Sasha Vasko wrote:
Russell Shaw wrote:

Sasha Vasko wrote:

An X app might open a grid of top-level windows, and rearrange them
as more windows are added or removed.

No application should ever rely on being able to do that.

No app for use by general users should expect that. However, for a
developer making a program for a specific platform can do anything
they like, using any assumptions they know to be true.

Such apps may exist primarily for embedded systems without a window
manager, but it is still useful to be able to use those apps where
a WM is running. In that case, the WM must have a policy setting that
allows the app to run as designed, or in a semi-managed way.

Yes, that is what I'm saying - user (via window manager configuration) determines how windows are placed. Not the client application.

In fact I suggest that we explicitely state the opposite: "Clients MUST NEVER EVER include x and y in ConfigureRequests" Although most smart and responsibly implemented clients already know that, and those who suffer from delusion of grandeur, will always ignore such statements anyways, so really there is no point in amending specs.

Clients should only be able to change size of the top level windows and then let window managers reposition them in accordance to its policies. Which is were gravity comes into play ( from WM_NORMAL_HINTS ). And again, this gravity should be choosen by clients based on user request of initial geometry, and should not be mangled by the client itself.

Window managers have no place in dictating how an application manages
its top-level windows.

Last time I checked Window Managers are REQUIRED to intercept ConfigureRequest. It is my humble guess that WM does have a responcibility of placing windows as it sees fit.

It is the responsability of the window manager to place windows as the *user*
has specified it should be done.

The user may tell the WM to not modify the actions of one app that they
may be testing for use on a platform that has no WM.

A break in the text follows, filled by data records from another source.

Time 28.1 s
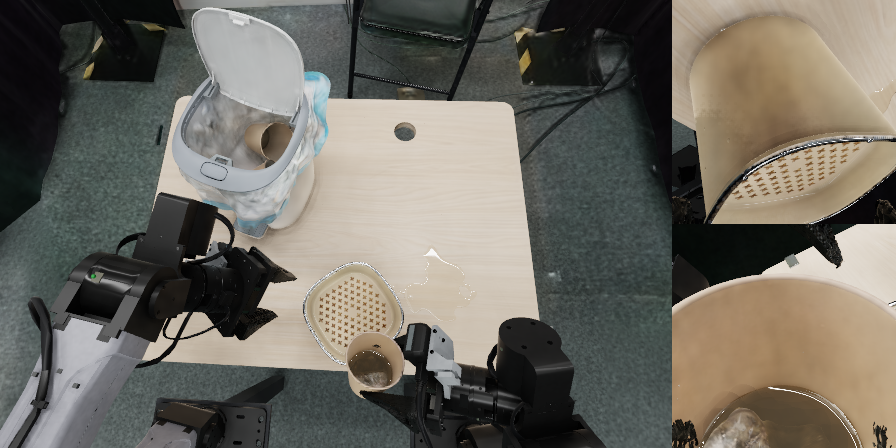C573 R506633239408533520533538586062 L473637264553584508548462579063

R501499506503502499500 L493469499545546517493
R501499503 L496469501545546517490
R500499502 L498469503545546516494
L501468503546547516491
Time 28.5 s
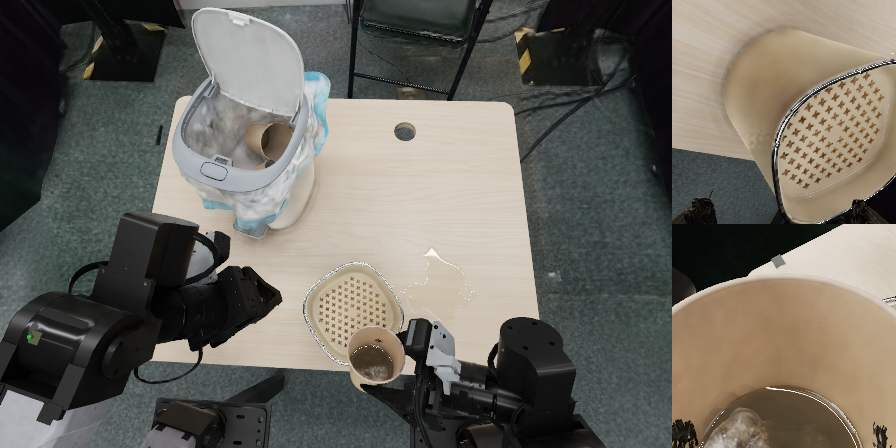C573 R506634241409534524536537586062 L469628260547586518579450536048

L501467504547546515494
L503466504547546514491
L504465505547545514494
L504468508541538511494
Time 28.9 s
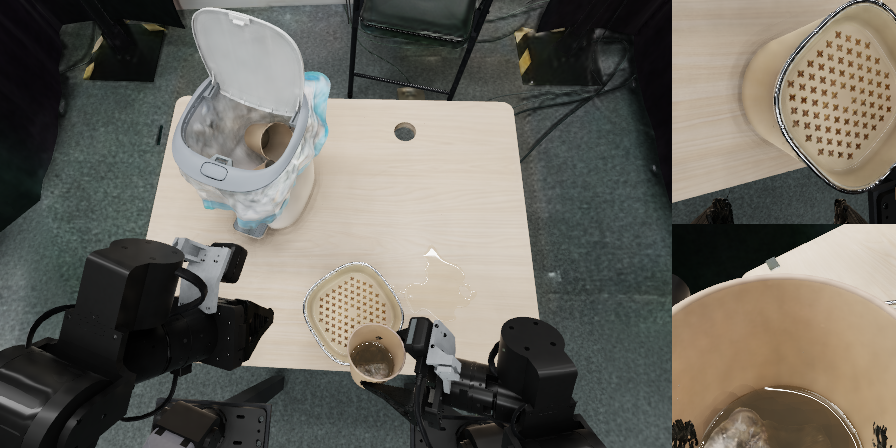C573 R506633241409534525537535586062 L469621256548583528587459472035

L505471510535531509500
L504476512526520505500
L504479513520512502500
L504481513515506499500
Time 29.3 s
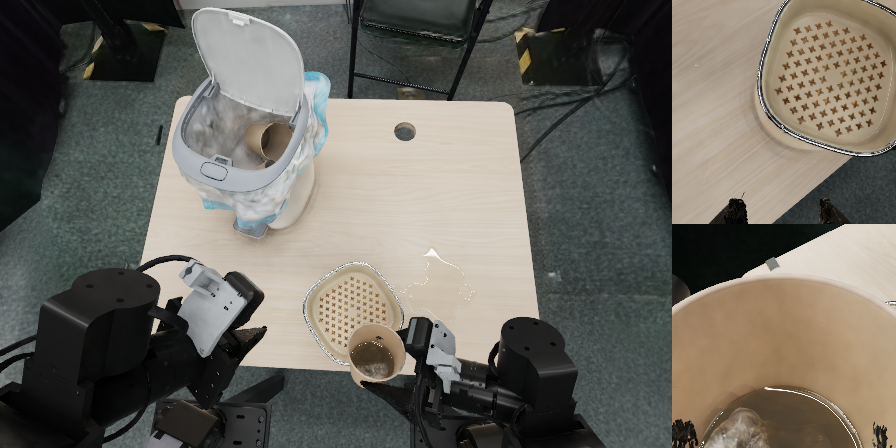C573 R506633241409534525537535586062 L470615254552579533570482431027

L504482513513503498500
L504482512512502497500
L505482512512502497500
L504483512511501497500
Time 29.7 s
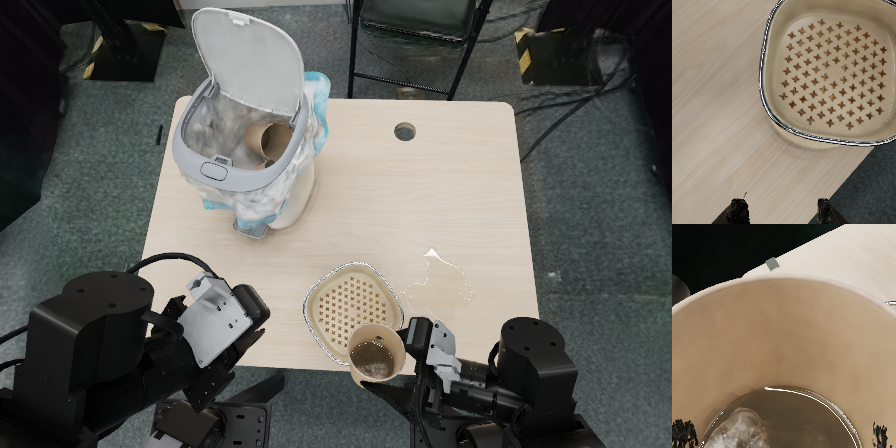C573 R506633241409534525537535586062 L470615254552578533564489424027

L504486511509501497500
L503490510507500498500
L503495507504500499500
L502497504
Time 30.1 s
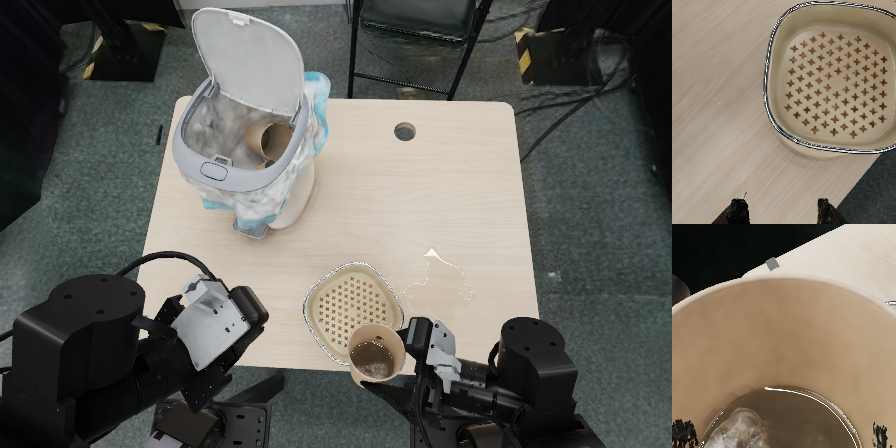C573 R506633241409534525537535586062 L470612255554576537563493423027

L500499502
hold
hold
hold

Window managers exist solely for the purpose of the *user* to specify
how top-level windows should be managed.

Yes and that is why window managers have THEIR OWN CONFIGURATION settings. And this is why there are so many window managers available! But after user has selected particular window manager and configured it how it wants windows to be placed - client have no business whatsoever interfering with that!

Clients will do whatever they have been designed to do. A few clients
may be designed to function well with or without any WM, so when a WM
is running, it will modify the clients actions according to the users
settings.

If a user wants to disable automatic window management for one app, then
so be it. A WM that doesn't allow this is broken.

ConfigureRequest is still handled by WM anyway you go about it. Clients CANNOT possible determine appropriate x and y as they could never precisely determine the size of the decorations at the time of request. There may not even be a decoration! There could not even be such thing as free placement of the window - WM may tile them all together, or use tabs, and allow only one window on screen at a time. There could be all kinds of placement policies out there, and no client will ever be able to account for all of them.

For a client that is designed to run multiple top-level windows even with
no WM running, the client just needs to do its measurements on the root
window (which could be just inside a WM frame, if a WM is running).

Note that this is for clients specifically designed for WM-less operation,
which are very few, but not non-existant. A developer will need to emulate
WM-less operation in their WM to test or use these apps on their desktop system.

Simple example: a terminal application.
You start it like so: xterm -geometry 100x25-0-0

Terminal then gets placed at the bottom-right corner of the screen. Now what would happen if user decided to change font size in it ? Do you really want xterm to try and calculate what its x and y should be for ConfigureRequest??? I don't. And I doubt that xterm developers differ with me on that one.

If an application was designed with the assumption that a WM is always
running, then the offset calculation isn't required.

If the app was designed assuming a WM may not be present for a significant time, then i *would* expect the app to do the offset calculation.

Then this must not be part of Extended WINDOW MANAGEMENT specs, if your goal is to account for when WM is not running.

It doesn't need to be a part of the Extended WINDOW MANAGEMENT specs, because
it is just a matter of the user setting their WM to switch off or modify 
handling
of a certain client they wish to.

The point is that some clients *do* need to set their size and position on the
root window (as opposed to clients having no business setting their position).
When a WM is running, the positioning can be ignored if desired, by the users
WM settings.

You may want to go back in time (around 2000/2001) and re-read ML archives on this particular topic.

On some GUI lists, the developers object to patches because they say
"most users don't need it" or "most users don't do it that way" etc.

If each feature of a toolkit satisfied 90% of users (and dissatisfied
10% of users), then after 21 features, 90% of users would object to some
feature.

This is why users and developers doing non-trivial stuff find GUI on linux crap compared to some proprietory systems.

The proper way to do this stuff is to have it easy to understand (adequate documentation and help systems), and have every parameter easily configurable by all users.

Yes, and it is done in the Window Manager's configuration in order to enforce uniform policy on all clients. Clients messing around with placement is exactly the anarchy that you complain about.

What i mean is that some clients may be attempting to set their positioning for
when there is no WM running, but WMs can ignore that if the users desire.